The second reading of the Australian Civilian Corps Amendment Bill 2013 in Parliament on Tuesday provided the first opportunity for the Opposition to voice concerns on the floor of the House about the integration of AusAID into the Department of Foreign Affairs and Trade (DFAT).
The Bill changes the wording in the Australian Civillian Corps Act to transfer responsibility for the program from the Director-General of the now defunct AusAID to the Secretary of DFAT.
During the second reading, Deputy Leader of the Opposition and Shadow Foreign Affairs Minister Tanya Plibersek said that the Bill would not be opposed, but took the opportunity to criticise the integration. She said that it had been “executed suddenly and very poorly”, questioned the rationale for the merger and the lack of “adequate explanation” from the government.
“I would be delighted if anyone could point to one example of where our aid programs and diplomatic programs and trade programs were in conflict. This is an absolutely spurious argument for the abolition of AusAID,” Plibersek said.
Labor MP for Canberra, Gai Brodtmann, spoke on the ongoing uncertainty faced by AusAID staff and her disappointment in the decision to cancel the 2014 graduate intake, while Melissa Parke, former Minister for International Development, paid tribute to the work of AusAID staff over the agency’s history (also citing Robin Davies’s popular blog post on the end of AusAID). Matt Thistlethwaite, formerly the Parliamentary Secretary for Pacific Island Affairs, questioned what the cuts to the aid budget would mean for Australia’s aid expertise and for programs in neighbouring Pacific countries. Laurie Ferguson also criticised the cuts.
On the Government side, Member for Brisbane Teresa Gambaro stated that the integration was a “necessary step in getting Australia’s foreign aid program back on track after six years of Labor’s waste and mismanagement”. She also reiterated concerns about bullying at AusAID that were published in The Canberra Times and raised at Senate Estimates earlier this year.
More interestingly, Liberal MP Kelly O’Dwyer made note of the bipartisan commitment to aid and development in the Parliament and spoke on the Government’s commitment to aid effectiveness.
“We want to make sure that we are spending our aid dollar not on bigger bureaucracies but instead on not only helping lift people directly out of poverty but also being able to provide the appropriate medical care and infrastructure to people in communities that desperately need them, to also help them engage and strengthen their economic independence,” O’Dwyer said.

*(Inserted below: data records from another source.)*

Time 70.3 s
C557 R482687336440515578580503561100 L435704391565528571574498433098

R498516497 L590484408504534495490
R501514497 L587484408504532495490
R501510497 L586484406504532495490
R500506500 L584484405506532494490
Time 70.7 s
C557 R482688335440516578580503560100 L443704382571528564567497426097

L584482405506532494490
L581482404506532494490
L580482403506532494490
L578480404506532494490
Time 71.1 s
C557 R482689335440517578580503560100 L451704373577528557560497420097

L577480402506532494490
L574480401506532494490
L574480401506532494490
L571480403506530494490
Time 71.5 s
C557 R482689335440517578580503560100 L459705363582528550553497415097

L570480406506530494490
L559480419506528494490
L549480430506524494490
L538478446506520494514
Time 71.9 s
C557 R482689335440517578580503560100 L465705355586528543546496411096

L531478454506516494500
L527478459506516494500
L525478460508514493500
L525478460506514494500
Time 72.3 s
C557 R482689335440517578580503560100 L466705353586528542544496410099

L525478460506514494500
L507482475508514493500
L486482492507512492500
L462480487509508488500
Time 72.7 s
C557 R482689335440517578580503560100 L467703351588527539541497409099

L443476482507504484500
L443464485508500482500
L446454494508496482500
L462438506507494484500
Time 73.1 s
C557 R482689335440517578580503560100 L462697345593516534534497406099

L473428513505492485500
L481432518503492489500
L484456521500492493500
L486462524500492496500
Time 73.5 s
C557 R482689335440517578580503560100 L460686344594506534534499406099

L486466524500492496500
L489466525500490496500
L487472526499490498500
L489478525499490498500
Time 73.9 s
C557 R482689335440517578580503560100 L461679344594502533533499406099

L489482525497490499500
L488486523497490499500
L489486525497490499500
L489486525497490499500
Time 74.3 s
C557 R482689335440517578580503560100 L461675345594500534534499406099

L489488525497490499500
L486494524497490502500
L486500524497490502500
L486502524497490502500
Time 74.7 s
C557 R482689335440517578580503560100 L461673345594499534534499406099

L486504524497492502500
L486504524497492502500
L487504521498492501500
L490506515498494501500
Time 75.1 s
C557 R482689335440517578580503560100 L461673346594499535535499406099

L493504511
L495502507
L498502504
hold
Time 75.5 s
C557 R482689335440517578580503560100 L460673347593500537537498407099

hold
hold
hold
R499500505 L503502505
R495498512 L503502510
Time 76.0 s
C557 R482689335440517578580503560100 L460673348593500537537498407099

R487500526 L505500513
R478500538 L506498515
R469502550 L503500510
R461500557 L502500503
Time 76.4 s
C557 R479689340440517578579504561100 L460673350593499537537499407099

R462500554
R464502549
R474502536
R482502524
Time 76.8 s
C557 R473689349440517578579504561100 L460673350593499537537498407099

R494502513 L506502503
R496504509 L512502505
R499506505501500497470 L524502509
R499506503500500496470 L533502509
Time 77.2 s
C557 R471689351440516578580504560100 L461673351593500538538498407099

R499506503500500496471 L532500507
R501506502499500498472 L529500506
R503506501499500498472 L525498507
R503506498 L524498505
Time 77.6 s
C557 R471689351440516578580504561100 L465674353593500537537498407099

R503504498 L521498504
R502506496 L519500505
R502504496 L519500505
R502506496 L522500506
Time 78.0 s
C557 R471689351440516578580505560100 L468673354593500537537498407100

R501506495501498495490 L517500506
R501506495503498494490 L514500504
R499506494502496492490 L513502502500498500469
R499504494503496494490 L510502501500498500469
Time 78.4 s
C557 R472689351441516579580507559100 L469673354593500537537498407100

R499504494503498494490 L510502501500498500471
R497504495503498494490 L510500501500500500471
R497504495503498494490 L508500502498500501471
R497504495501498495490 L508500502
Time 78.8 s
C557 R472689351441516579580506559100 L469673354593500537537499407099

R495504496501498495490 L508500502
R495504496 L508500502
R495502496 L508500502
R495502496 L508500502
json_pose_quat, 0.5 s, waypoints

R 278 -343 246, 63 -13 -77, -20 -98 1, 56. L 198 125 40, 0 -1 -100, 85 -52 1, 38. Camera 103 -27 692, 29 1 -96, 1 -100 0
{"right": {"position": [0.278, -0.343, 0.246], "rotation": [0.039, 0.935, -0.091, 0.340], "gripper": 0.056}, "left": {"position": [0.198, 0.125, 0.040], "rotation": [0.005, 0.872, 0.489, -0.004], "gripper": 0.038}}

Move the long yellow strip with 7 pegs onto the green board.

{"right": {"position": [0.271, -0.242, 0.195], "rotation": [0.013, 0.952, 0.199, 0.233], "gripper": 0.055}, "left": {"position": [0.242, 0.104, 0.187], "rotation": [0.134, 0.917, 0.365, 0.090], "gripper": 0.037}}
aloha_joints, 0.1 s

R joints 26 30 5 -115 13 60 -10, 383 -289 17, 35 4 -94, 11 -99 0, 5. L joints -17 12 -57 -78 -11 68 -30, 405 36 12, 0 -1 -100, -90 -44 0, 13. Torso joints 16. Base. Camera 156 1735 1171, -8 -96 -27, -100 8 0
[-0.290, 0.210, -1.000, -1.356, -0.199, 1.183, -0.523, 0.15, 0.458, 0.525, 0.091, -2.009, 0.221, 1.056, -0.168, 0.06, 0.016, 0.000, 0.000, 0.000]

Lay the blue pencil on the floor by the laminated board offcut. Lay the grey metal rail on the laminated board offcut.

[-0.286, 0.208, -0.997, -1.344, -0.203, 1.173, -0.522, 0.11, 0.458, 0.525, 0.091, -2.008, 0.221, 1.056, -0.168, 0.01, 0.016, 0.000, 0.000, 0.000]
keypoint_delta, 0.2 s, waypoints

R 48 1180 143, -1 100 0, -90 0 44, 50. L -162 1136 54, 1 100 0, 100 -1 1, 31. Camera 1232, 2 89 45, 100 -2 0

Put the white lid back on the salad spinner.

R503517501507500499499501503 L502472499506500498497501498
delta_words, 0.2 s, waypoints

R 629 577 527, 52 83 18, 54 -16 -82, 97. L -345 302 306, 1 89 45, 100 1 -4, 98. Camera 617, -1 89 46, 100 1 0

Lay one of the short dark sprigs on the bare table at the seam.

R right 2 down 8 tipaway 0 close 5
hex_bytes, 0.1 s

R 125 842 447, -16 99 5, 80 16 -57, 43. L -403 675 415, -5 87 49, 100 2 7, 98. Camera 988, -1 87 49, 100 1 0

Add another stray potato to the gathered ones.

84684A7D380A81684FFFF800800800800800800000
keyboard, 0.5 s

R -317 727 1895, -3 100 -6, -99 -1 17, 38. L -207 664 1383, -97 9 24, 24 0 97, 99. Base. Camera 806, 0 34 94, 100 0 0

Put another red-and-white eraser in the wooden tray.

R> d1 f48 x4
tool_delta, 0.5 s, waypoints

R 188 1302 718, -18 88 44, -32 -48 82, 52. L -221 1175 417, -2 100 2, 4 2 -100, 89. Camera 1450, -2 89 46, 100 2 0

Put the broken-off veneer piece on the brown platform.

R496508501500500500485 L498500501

O’Dwyer said that the AusAID integration was “not a reflection on the worth of those who work in our aid community in Australia and overseas”, but a reaction to the growth of the bureaucracy. She also reiterated the government’s commitment to the 0.5 per cent of GNI target for aid and highlighted a desire to build partnerships.
“We also want to leverage partnerships: one of the points of integrating AusAID within DFAT is that we can leverage up the relationships with private institutions and private funds that are being spent in our region so that we are getting the biggest bang for our buck and it [aid] is being used responsibly and effectively,” O’Dwyer said.
The Bill has now been moved for a third reading.